Food for the Poor gives students real look into poverty

Students at Saint Andrew's School in Boca Raton got a glimpse Friday into the reality of poverty: not everyone wakes up in a bed with a roof over their head.

"It makes me feel really lucky," said Talia Shusterman, 11. "We have a lot of stuff that everyone else doesn't."

Food for the Poor, an international relief organization based in Coconut Creek, partnered with volunteers at General Motors to erect at the school a model wooden house — usually built for poor families in Jamaica.

Officials with the nonprofit say such events help keep the spotlight on the poor in nearby nations who suffer every day, not just when disaster strikes.

"Part of our work is to constantly remind people that beyond disasters, poverty is an everyday reality," said Paul Kane, 47, a manager at Food for the Poor.

The organization worked heavily in Haiti following the devastating earthquake there. Kane said although that was more than two years ago, support for the organization has remained steady.

"The economic downturn has had a challenging impact, but people are still aware there are those that have even less," he said.

"We do have a tendency to forget," said GM volunteer Joyclyn Waters of West Palm Beach. "It's a great opportunity to shock us back into reality. There's a lot of work to be done.

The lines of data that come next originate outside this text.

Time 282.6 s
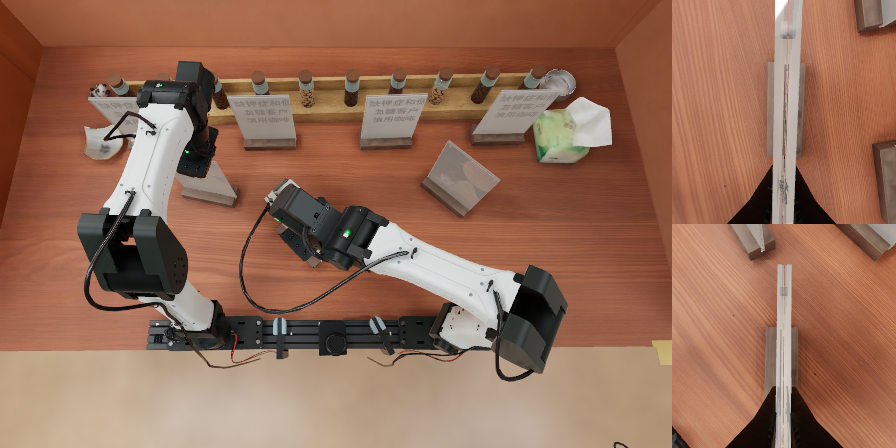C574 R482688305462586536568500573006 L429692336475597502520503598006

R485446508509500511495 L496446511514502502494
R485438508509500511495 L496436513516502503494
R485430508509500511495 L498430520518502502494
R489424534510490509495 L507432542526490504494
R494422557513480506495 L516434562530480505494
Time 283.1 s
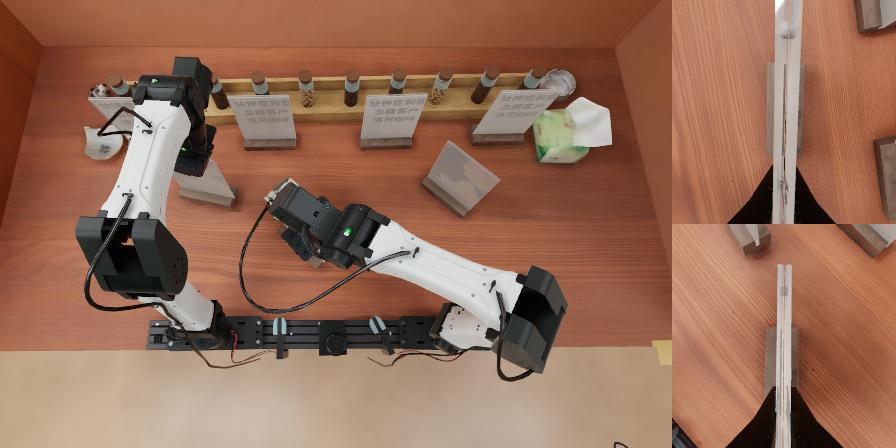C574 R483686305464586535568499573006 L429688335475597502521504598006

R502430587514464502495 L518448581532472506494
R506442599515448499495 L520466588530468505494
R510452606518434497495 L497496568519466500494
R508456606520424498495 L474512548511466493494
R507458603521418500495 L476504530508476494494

We just have it so well."

And this realization surpised the students at Saint Andrew's.

"Several people have to live in this house," said Shusterman. "The houses that they make are really small … I didn't know it was this bad."

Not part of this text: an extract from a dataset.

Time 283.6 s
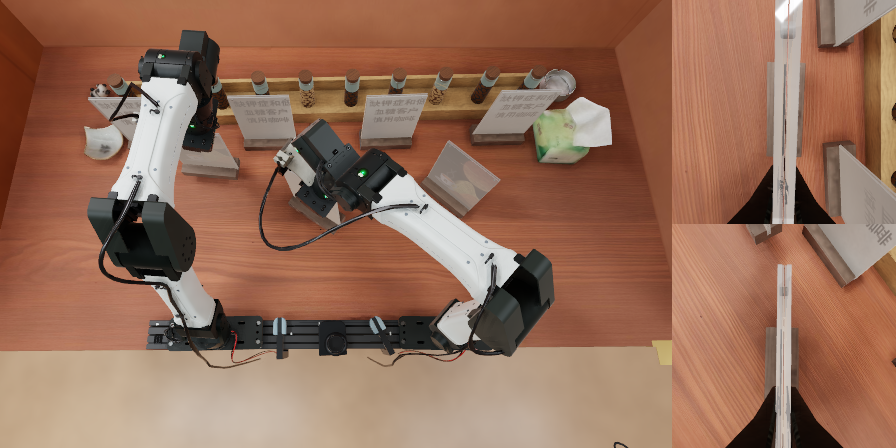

The houses are usually inhabited by six to eight family members.

"This house they're building is smaller than our classroom, let alone to compare it to their own home," said Jason Glick 30, a fifth-grade teacher at the school. "It's a stark wake-up call to see that there are people in the world, not too far from our home here, that are struggling every day."

The replica home will remain on campus for a week.

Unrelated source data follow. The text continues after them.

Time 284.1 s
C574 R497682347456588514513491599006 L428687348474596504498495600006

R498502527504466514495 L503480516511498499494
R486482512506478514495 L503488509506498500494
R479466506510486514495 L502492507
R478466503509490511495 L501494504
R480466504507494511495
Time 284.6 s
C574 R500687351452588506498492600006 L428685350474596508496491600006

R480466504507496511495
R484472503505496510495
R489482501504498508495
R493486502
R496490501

Kane asked the students a series of questions to help them realize the things they take for granted.

When he asked the fifth graders if they had woken up in a room with air conditioning and clean running water, every student raised their hands.

"It's our hope that at a young age they can understand that sometimes people are born into circumstances way beyond their control," Kane said.

The organization works in 17 countries in the Caribbean and Latin America, assisting the needy not just through housing, but through feeding programs, school supplies, orphanages and clean water projects.

In 2011, Food for the Poor built 6,200 homes and to date has provided more than 75,000 housing units.